O sociólogo e escritor Eduardo Matos Alencar afirma que, nos últimos anos, o PT deixou de lado a promoção da cultura orgânica com raízes nacionais em favor de um entretenimento alimentado pela indústria cultural e marcado pelo identitarismo. A cultura sem marcas ideológicas perdeu espaço.
“Há 20 anos o PT se colocava para a sociedade brasileira numa chave de busca de autenticidade. Era um partido que tentava resgatar aquilo que seria mais genuinamente a cultura nacional em detrimento da cultura de mercado”, diz Alencar. Agora, afirma ele, a chamada cultura woke tomou o espaço. E, com ela, valores estéticos e ideológicos que não têm origem no Brasil. O sociólogo lamenta: "O mote da cultura woke é 'você não me reconhece por aquilo que eu sou', geralmente se referindo a hábitos sexuais, forma de se vestir, etc, e não temas mais profundos da vivência de um povo. A cultura tradicional expressa temas que vão além" , explica ele.

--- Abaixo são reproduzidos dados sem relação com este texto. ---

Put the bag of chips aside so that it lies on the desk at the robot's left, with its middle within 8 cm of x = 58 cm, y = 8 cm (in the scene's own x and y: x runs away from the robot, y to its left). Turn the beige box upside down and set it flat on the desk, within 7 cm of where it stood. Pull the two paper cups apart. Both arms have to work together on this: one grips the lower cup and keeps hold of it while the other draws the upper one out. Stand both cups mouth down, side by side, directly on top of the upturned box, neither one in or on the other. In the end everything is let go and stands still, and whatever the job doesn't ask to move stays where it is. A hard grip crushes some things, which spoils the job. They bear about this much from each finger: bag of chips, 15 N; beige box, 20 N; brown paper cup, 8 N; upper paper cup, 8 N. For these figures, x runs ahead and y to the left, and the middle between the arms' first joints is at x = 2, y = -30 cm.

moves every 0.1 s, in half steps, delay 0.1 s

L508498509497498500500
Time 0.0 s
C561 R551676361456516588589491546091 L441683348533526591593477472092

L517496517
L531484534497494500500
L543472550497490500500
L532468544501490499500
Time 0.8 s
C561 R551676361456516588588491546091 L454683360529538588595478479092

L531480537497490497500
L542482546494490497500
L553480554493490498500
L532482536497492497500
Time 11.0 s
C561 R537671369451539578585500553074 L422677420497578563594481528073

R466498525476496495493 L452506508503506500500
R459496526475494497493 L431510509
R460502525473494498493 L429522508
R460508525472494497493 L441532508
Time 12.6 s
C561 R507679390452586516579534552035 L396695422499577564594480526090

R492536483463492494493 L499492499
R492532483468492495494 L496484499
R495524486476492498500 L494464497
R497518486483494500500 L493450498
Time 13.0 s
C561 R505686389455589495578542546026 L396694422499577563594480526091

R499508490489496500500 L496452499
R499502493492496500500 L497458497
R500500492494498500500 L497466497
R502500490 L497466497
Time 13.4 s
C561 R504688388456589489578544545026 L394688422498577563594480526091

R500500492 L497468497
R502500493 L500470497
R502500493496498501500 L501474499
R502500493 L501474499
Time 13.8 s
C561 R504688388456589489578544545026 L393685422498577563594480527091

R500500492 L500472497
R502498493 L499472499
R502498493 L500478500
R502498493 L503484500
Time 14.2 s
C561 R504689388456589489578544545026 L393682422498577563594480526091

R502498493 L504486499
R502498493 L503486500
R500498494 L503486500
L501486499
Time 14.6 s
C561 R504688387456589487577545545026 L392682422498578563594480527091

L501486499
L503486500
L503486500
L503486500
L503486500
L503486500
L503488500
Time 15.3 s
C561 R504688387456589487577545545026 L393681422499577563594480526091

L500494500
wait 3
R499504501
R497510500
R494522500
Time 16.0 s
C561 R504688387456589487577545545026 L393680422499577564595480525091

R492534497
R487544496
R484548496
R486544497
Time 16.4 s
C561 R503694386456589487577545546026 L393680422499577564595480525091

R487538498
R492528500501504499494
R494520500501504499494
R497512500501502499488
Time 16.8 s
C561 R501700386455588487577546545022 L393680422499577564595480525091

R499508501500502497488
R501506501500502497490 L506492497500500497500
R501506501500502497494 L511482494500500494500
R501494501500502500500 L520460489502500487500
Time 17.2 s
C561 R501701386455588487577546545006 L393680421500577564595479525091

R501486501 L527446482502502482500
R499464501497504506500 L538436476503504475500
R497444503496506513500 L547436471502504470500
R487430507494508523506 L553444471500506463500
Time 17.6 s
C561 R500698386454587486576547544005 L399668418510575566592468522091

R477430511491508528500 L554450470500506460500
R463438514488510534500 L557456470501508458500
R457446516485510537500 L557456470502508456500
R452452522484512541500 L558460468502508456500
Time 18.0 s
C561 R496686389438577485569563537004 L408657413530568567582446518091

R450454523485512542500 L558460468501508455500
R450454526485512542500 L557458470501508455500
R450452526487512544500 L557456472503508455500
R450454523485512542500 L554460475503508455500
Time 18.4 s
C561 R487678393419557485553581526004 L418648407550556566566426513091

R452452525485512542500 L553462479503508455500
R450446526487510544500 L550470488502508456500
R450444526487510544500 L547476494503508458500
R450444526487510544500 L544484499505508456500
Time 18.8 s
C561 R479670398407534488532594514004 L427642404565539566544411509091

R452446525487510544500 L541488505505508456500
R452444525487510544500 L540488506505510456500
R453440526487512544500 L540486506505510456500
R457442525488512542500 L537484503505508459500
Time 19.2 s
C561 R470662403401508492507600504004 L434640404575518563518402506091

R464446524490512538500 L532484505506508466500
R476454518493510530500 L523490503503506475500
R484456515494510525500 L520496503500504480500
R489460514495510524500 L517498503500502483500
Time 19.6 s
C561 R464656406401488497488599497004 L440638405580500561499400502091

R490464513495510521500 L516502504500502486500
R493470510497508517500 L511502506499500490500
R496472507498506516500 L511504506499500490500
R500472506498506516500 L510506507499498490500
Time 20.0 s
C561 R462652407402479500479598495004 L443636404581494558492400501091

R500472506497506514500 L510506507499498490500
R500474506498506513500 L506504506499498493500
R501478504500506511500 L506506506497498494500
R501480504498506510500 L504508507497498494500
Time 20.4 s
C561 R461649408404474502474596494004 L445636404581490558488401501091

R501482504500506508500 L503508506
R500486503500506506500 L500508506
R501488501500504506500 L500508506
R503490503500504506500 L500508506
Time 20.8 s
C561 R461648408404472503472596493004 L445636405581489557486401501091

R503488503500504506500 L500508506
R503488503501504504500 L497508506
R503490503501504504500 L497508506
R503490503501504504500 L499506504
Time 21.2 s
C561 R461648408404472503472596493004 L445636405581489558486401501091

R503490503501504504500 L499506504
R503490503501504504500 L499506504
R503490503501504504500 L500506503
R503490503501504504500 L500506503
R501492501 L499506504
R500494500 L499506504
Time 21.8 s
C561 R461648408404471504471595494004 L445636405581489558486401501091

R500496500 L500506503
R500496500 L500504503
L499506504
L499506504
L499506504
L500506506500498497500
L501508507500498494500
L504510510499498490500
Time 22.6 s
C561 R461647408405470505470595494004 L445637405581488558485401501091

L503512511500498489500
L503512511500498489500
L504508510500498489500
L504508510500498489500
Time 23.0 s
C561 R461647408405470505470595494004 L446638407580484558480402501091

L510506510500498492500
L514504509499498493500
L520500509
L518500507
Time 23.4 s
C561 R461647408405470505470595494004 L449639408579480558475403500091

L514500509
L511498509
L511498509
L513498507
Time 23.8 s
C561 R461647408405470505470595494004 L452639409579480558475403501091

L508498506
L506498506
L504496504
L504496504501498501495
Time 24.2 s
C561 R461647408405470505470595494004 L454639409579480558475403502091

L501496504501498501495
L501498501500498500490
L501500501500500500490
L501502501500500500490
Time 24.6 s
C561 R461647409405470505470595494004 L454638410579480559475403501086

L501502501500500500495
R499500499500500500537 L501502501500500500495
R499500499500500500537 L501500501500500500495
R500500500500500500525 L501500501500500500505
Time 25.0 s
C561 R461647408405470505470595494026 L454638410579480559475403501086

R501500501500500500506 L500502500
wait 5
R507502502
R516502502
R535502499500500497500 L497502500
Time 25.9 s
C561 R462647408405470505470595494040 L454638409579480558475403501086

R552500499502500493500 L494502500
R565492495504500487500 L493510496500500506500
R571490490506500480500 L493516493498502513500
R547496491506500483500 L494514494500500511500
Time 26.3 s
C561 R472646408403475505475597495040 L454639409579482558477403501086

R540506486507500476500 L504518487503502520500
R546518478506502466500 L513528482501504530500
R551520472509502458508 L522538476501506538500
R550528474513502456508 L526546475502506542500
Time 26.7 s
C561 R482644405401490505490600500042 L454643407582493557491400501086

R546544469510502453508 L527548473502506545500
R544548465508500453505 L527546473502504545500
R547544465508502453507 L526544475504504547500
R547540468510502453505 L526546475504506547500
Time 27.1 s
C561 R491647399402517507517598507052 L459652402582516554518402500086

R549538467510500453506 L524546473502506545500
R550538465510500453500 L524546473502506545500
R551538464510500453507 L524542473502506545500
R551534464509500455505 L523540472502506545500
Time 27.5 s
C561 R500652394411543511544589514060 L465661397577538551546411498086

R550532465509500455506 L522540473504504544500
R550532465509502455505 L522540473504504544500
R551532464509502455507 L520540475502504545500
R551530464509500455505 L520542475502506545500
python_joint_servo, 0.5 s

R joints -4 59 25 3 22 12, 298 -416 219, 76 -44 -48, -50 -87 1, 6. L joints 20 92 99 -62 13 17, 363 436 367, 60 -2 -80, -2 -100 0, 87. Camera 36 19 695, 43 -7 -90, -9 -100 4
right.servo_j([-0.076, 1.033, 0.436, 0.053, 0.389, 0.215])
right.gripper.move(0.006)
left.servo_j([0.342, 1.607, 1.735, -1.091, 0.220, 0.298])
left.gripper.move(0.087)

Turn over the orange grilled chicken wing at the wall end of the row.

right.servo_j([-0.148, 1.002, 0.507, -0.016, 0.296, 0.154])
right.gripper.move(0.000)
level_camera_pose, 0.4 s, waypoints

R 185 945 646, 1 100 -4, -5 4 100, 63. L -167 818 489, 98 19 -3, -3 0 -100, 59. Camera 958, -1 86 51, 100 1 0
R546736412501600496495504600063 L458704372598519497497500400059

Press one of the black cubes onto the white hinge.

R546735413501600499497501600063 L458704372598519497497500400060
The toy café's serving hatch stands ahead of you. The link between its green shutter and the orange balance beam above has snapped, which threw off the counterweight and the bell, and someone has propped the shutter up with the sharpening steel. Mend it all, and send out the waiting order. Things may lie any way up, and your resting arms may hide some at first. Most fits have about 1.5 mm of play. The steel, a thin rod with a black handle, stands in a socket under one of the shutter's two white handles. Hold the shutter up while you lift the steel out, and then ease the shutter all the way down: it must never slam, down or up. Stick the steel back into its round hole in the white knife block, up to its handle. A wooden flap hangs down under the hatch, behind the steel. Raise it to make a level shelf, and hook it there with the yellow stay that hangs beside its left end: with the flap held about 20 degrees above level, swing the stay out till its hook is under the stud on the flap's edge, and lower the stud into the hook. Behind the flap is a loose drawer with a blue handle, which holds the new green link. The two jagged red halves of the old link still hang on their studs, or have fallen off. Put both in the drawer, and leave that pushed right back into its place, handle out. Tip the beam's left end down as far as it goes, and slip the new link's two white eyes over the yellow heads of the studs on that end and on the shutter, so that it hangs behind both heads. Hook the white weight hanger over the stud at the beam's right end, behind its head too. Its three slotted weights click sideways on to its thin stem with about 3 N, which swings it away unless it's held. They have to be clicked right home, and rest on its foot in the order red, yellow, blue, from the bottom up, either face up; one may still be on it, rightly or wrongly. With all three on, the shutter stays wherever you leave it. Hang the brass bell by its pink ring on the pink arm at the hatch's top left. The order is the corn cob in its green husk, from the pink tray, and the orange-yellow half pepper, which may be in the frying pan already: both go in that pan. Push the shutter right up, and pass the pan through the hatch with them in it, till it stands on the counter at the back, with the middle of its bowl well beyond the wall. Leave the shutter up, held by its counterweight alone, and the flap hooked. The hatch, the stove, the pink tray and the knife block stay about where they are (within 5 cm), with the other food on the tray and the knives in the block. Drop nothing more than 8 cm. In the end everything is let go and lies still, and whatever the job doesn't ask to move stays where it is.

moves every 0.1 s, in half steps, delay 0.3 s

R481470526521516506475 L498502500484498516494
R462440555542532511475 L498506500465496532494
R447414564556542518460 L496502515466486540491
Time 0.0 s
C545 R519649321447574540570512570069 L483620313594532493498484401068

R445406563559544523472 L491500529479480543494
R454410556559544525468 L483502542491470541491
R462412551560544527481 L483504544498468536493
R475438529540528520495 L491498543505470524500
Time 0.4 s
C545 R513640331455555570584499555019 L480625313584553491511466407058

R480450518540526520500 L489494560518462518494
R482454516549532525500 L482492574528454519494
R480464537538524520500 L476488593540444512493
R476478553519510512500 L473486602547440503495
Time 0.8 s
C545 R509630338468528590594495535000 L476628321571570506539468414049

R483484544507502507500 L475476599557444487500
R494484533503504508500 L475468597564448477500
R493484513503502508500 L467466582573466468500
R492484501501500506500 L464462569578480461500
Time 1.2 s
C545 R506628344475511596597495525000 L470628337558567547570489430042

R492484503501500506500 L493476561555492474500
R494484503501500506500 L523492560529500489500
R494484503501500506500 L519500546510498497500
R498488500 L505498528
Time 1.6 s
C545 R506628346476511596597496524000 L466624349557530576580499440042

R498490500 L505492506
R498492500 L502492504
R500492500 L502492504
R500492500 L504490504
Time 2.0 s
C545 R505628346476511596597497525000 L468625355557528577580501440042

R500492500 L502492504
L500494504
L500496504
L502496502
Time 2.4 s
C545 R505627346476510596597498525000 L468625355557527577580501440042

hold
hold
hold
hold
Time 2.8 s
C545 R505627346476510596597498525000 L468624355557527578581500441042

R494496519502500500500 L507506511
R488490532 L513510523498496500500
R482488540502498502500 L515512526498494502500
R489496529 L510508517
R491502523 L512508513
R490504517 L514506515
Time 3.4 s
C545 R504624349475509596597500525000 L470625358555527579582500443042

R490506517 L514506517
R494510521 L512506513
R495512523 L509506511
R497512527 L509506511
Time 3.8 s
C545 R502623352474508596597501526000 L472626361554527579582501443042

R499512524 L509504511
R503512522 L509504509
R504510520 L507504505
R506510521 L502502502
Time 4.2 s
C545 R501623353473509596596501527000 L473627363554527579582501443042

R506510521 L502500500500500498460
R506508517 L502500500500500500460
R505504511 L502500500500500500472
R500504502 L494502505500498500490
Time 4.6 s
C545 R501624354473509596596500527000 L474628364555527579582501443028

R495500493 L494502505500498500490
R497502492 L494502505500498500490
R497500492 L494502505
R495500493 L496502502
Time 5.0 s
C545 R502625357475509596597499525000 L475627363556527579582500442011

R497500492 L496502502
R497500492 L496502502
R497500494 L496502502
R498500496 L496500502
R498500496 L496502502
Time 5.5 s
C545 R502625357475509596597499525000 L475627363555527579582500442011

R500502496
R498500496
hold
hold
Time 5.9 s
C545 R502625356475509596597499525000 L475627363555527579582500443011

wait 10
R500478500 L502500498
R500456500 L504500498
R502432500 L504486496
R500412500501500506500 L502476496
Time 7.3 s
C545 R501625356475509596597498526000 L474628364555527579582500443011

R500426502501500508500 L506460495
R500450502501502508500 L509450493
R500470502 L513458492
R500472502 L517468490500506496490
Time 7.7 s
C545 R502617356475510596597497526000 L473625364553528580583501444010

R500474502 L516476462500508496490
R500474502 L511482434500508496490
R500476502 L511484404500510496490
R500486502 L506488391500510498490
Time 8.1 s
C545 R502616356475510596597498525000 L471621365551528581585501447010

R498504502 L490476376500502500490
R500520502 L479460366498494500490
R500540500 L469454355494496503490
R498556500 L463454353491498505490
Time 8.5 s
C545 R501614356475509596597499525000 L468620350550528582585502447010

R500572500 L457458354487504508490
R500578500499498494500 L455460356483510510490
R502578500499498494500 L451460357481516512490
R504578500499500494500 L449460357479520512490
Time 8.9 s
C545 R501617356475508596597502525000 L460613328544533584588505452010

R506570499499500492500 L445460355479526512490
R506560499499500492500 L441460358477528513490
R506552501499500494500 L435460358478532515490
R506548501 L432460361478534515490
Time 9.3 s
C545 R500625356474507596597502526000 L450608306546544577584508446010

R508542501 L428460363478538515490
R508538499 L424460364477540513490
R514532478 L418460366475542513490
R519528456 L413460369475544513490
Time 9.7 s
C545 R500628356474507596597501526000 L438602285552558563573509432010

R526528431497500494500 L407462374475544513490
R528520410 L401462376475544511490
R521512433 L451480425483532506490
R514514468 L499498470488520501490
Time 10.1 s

O cineasta Josias Teófilo chama atenção para o fato de que a cerimônia de posse como um todo foi usada para a promoção das pautas identitárias. "A radicalização ficou evidente, tanto na passagem da faixa, em que representantes de grupos identitários entregaram para o presidente, quanto no show em si", ele diz. Ele lembra que, no primeiro governo Lula, a postura era diferente. "Gilberto Gil reproduzia nos seus discursos a ideia de democracia racial, que remonta a Gilberto Freyre. Hoje isso seria impensável. Os identitários se voltam hoje em dia especialmente contra Freyre", afirma.
Risco de perseguição
Para André Porciúncula, que foi secretário Especial da Cultura na gestão de Jair Bolsonaro, o PT perdeu a ligação com o Brasil real nas duas décadas desde a primeira posse de Lula. “O Lula de 2022 é uma coisa completamente diferente. Ele já não consegue se conectar com a população comum do país, com seus valores e sua cultura”, afirma. Na avaliação dele, a política cultural do novo governo Lula será claramente ideológica.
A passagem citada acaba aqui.